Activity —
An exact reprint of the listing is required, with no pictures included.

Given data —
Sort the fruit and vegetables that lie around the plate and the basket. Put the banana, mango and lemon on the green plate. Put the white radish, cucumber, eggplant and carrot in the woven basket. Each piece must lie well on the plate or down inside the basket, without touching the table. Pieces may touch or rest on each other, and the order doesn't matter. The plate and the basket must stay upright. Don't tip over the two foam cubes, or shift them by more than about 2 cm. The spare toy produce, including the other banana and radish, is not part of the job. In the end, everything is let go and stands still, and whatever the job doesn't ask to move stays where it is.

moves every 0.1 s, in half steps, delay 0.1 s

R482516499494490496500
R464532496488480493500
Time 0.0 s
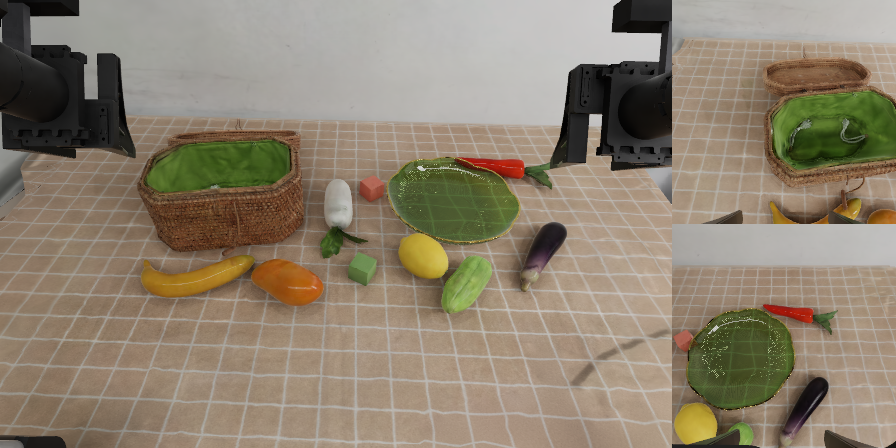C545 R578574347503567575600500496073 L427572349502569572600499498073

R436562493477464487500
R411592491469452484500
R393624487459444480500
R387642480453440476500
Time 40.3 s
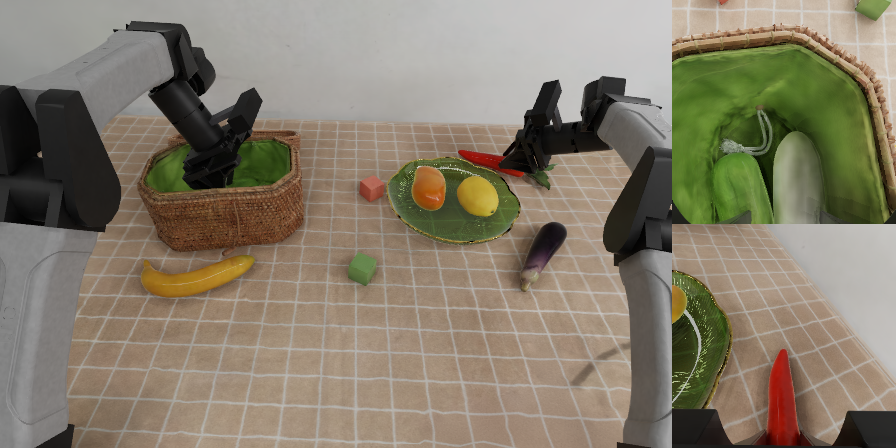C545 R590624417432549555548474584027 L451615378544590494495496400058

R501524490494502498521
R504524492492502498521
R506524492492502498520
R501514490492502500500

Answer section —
Sort the fruit and vegetables that lie around the plate and the basket. Put the banana, mango and lemon on the green plate. Put the white radish, cucumber, eggplant and carrot in the woven basket. Each piece must lie well on the plate or down inside the basket, without touching the table. Pieces may touch or rest on each other, and the order doesn't matter. The plate and the basket must stay upright. Don't tip over the two foam cubes, or shift them by more than about 2 cm. The spare toy produce, including the other banana and radish, is not part of the job. In the end, everything is let go and stands still, and whatever the job doesn't ask to move stays where it is.

moves every 0.1 s, in half steps, delay 0.1 s

R482516499494490496500
R464532496488480493500
Time 0.0 s
C545 R578574347503567575600500496073 L427572349502569572600499498073

R436562493477464487500
R411592491469452484500
R393624487459444480500
R387642480453440476500
Time 40.3 s
C545 R590624417432549555548474584027 L451615378544590494495496400058

R501524490494502498521
R504524492492502498521
R506524492492502498520
R501514490492502500500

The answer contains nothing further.